BIG Gelar Pameran Geospasial pada ICOIRS Tahun 2017

Semarang, Berita Geospasial - Teknologi penginderaan jauh semakin berkembang dan menjadi bagian penting dalam kehidupan. Teknologi ini telah dimanfaatkan dalam berbagai sektor, tidak hanya terkait dengan ilmu bumi, tetapi juga meliputi sektor sosial, ekonomi, pendidikan, kependudukan, kesehatan, bisnis  hingga  mendukung  para  pengambil  kebijakan. ICOIRS-3 (International Conference on Indonesia Society for Remote Sensing) yang diselenggarakan berbarengan dengan PIT MAPIN ke-24 diselenggarakan selama 2 (dua) hari pada tanggal 31 Oktober s.d. 1 November 2017 di Patra Jasa Convention and Hotel, Semarang, Jawa Tengah. Dalam kegiatan ini dipresentasikan lebih dari 210 artikel hasil riset ilmiah dasar, aplikasi dan perkembangan teknologi di bidang Penginderaan Jauh, Fotogrametri, GIS dan Survei Pemetaan oleh peneliti dari dalam dan luar negeri.

Acara  ini  diselenggarakan  oleh Masyarakat Ahli Penginderaan Jauh Indonesia (MAPIN), bekerjasama dengan PUI-PKMBRP (Pusat Uggulan IPTEK-Pusat Kajian Mitigasi Bencana dan Rehabilitasi Pesisir), LPPM Universitas Diponegoro, Departemen Oseanografi, FPIK Universitas Diponegoro, LAPAN (Lembaga Penerbangan dan Antariksa Nasional), BIG (Badan Informasi Geospasial), Fakultas Teknik-Universitas Diponegoro yang terdiri dari PPIDS (Pusat Pengembangan Infrastruktur Data Spasial Nasional, Departemen Perencanaan Wilayah dan Kota, Departemen Geodesi dan Departemen Geologi. Dalam acara ini, Badan Informasi Geospasial (BIG) ikut berpartisipasi dengan menyelenggarakan pameran geospasial.

Pada kesempatan ini BIG menampilkan informasi berupa infografis kepada para peserta. Infografis tersebut berisi penjelasan tentang proses bisnis yang ada di BIG, mulai dari hulu sampai hilir, dari Informasi Geospasial Dasar (IGD), Informasi Geospasial Tematik (IGT), hingga Infrastruktur Informasi Geospasial (IIG). Ditampilkan juga penjelasan tentang portal IG yang dikelola BIG, yaitu Ina-Geoportal, melalui Ina-Geoportal setiap stakeholder IG bisa melakukan proses berbagi pakai data dan IG. Selain itu, pada pameran BIG juga ditampilkan beberapa jenis buku BIG, seperti : Buku 47 Tahun Peran Informasi Geospasial dalam Pembangunan Indonesia, Buku Kebijakan Satu Peta, Buku Profil BIG, Majalah Geospasial Indonesia, Majalah Sains Indonesia, Buku Pulau Morotai, dan beberapa buku geospasial lainnya.

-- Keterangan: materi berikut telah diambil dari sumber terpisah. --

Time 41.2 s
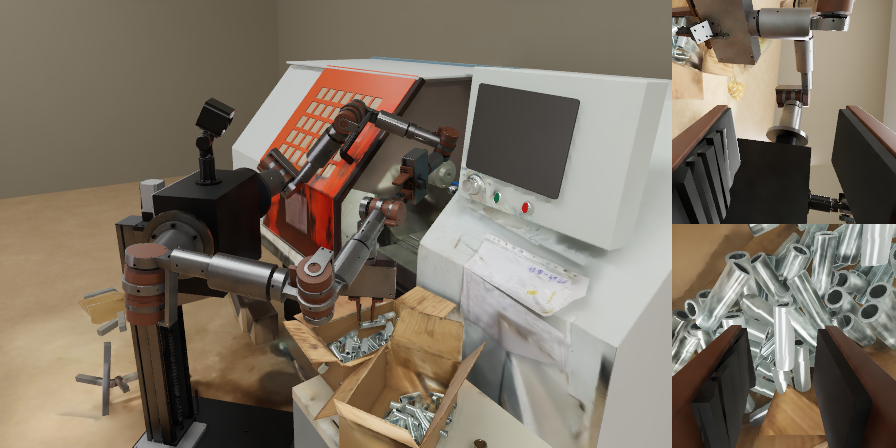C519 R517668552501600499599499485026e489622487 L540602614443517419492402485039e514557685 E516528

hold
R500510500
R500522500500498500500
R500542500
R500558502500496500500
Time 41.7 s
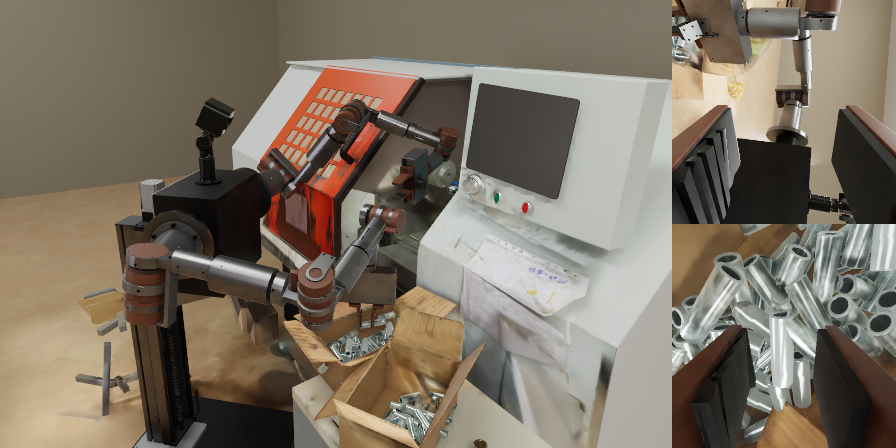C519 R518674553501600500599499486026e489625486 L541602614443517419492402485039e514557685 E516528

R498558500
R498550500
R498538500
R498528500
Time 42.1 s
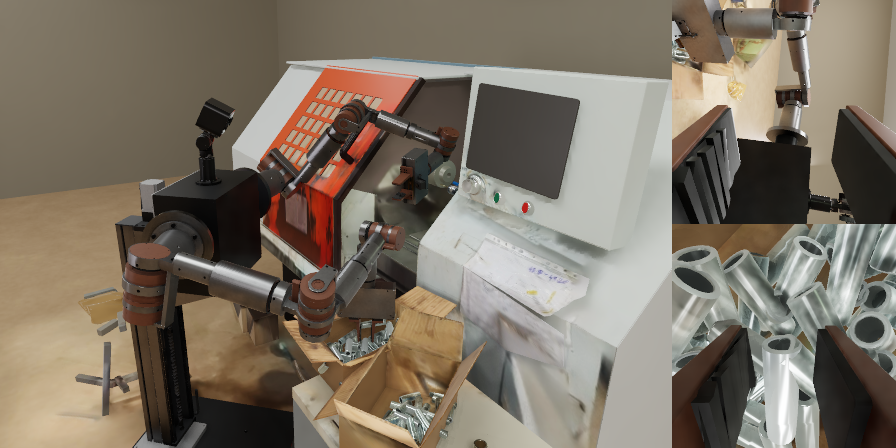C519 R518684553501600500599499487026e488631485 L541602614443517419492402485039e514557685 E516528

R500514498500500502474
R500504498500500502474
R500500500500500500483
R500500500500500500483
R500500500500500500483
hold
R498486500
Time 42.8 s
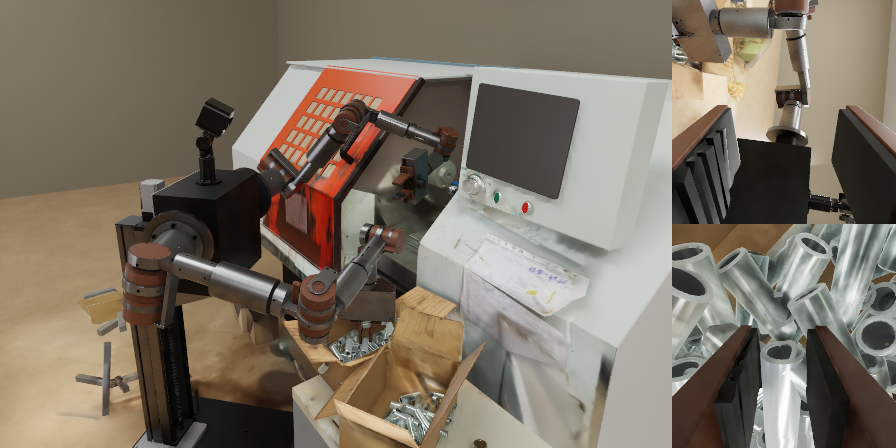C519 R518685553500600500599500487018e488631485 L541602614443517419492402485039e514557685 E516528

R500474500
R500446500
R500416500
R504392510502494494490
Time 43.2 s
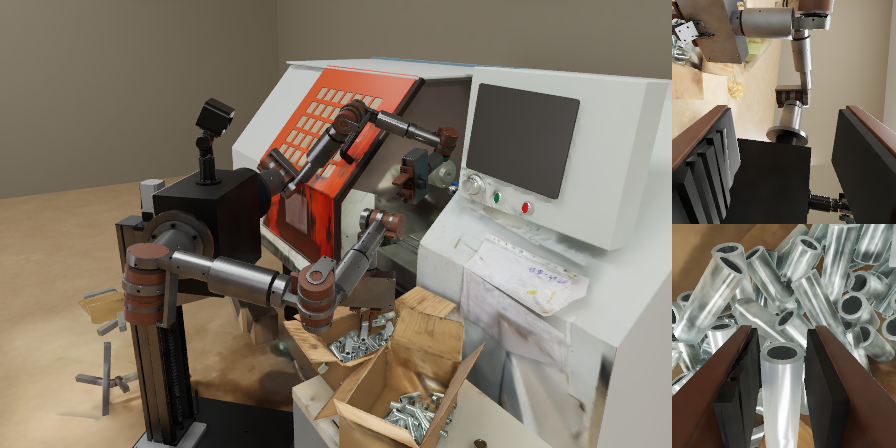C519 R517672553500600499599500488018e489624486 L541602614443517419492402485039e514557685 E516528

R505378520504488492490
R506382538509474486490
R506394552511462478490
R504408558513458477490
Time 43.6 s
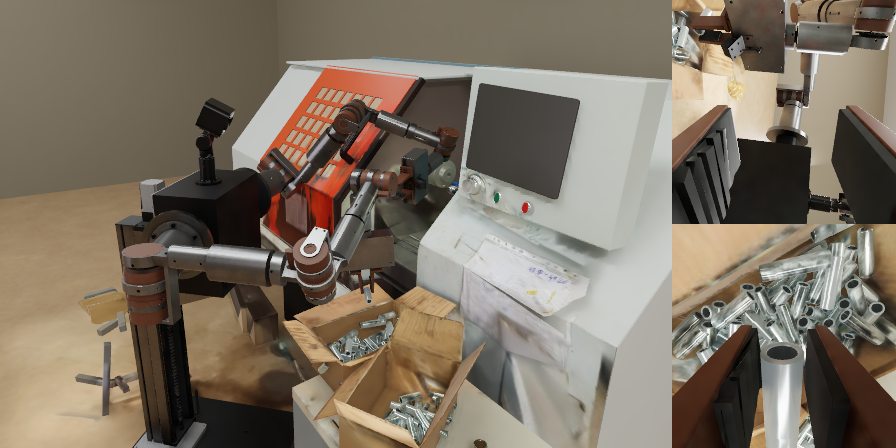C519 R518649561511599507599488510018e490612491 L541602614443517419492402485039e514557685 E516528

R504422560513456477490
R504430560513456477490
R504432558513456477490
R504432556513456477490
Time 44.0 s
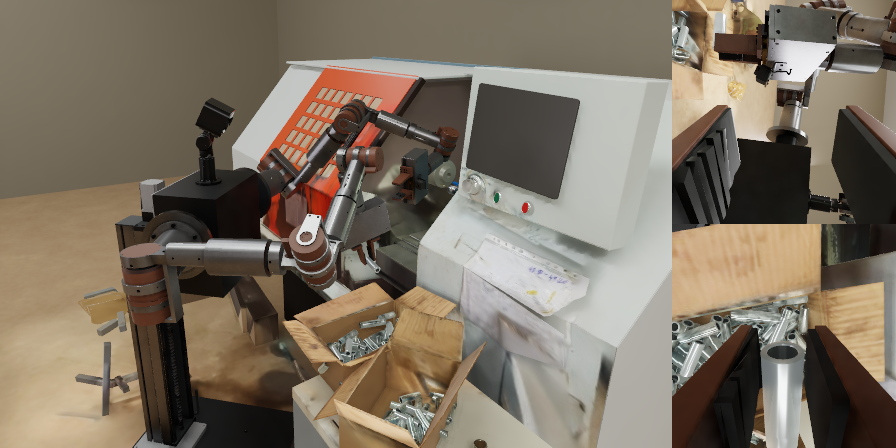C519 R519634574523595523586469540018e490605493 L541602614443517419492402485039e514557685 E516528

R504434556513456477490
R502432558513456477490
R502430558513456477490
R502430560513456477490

Dibagikan pula peta Rupa Bumi Indonesia (RBI) untuk wilayah Kota Semarang dan Peta Negara Kesatuan Republik Indonesia (NKRI) kepada peserta yang hadir. Mereka terlihat antusias dan bersemangat untuk belajar tentang IG, terlihat dari banyaknya peserta yang mengunjungi stand BIG dan bertanya tentang apa saja produk dan proses kerja di BIG. Untuk menambah kemeriahan acara, BIG juga menyediakan photobooth di stand BIG. Peserta bisa mengabadikan moment selama di acara ICOIRS tersebut.

Dalam rangkaian kegiatan ICOIRS-3 Tahun 2017 tersebut diselenggarakan juga training course on remote sensing and GIS, workshop on applied remote sensing, Pameran Teknologi, Jasa Konsultansi dan Produk Geospasial, serta Central Java Tour yang berkunjung ke Candi Borobudur, Kabupaten Magelang; Kampung Rawa, Rawa Pening, Kabupaten Ambarawa; Sam Poo Kong, Kampung Batik dan Kota Lama, Kota Semarang. (EP-LR/TR)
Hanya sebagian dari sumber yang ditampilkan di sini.